État de droit et redressement économique
Pour sortir la Libye du désastre, Mohamed Shawesh souhaite offrir à la Libye un État de droit, accordant une grande place à la démocratie et aux libertés individuelles qui sont, selon lui, les seules solutions à la réunification d’un pays, qui a trop souvent privilégié les armes au dialogue. Il souhaite, dès sa première année de mandat, mettre en place un cadre législatif clair pour garantir à chaque Libyen les droits humains les plus fondamentaux. Quant au redressement économique, il passe évidemment par une lutte active contre la corruption endémique, la gabegie financière et les détournements de l’aide internationale, mais aussi des investissements massifs dans les infrastructures les plus stratégiques du pays, en complète désuétude, notamment les réseaux d’électricité, en pleine désuétude et créateurs de pannes récurrentes. D’un point de vue social, Mohamed Shawesh souhaite donner un minimum de garantie pour permettre à chaque Libyen d’avoir accès à l’eau potable, à l’électricité, à la nourriture, mais aussi au WIFI, qu’il perçoit comme un vecteur de développement économique dans un pays où la connectivité reste modérée hors des centres urbains.

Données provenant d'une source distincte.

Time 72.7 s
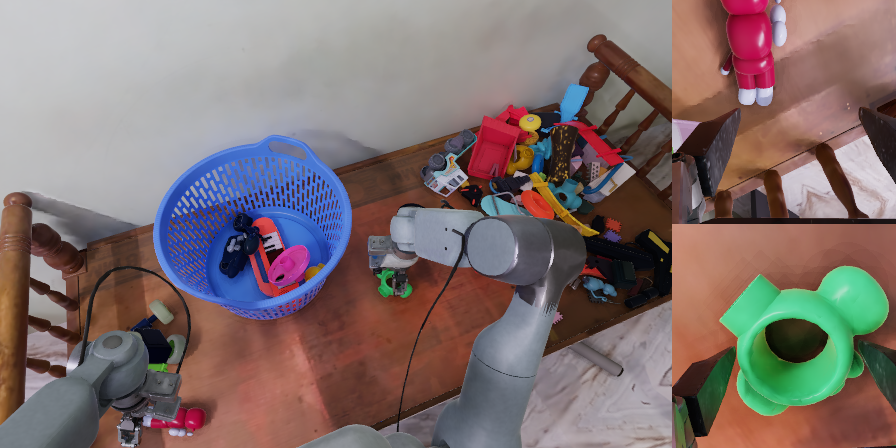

Mohamed Shawesh ne nie pas que l’économie libyenne, en grande partie informelle et quasi-entièrement tournée vers le secteur des matières fossiles, n’est pas adaptée à un monde globalisé. La modernisation du pays reste ainsi, en ligne de mire, l’un de ses principaux objectifs. Elle serait fondée sur la transition massive vers les énergies renouvelables et un plan de diversification économique, le soutien public aux entreprises des nouvelles technologies et l’accent mis sur la formation universitaire qui reste, selon Mohamed Shawesh, la condition sine qua non, à la prospérité libyenne. Un moyen aussi de mettre en œuvre à l’échelle de son pays, le concept qu’il affectionne particulièrement de « Résilience sociétale mondiale » qui aspire à préparer les populations et adapter leurs besoins aux grands bouleversements globaux attendus. « La Libye, qui est signataire de l’Accord de Paris sur le climat, doit naturellement se joindre aux autres pays pour ouvrir la voie dans la lutte mondiale contre le changement climatique », souligne Mohamed Shawesh.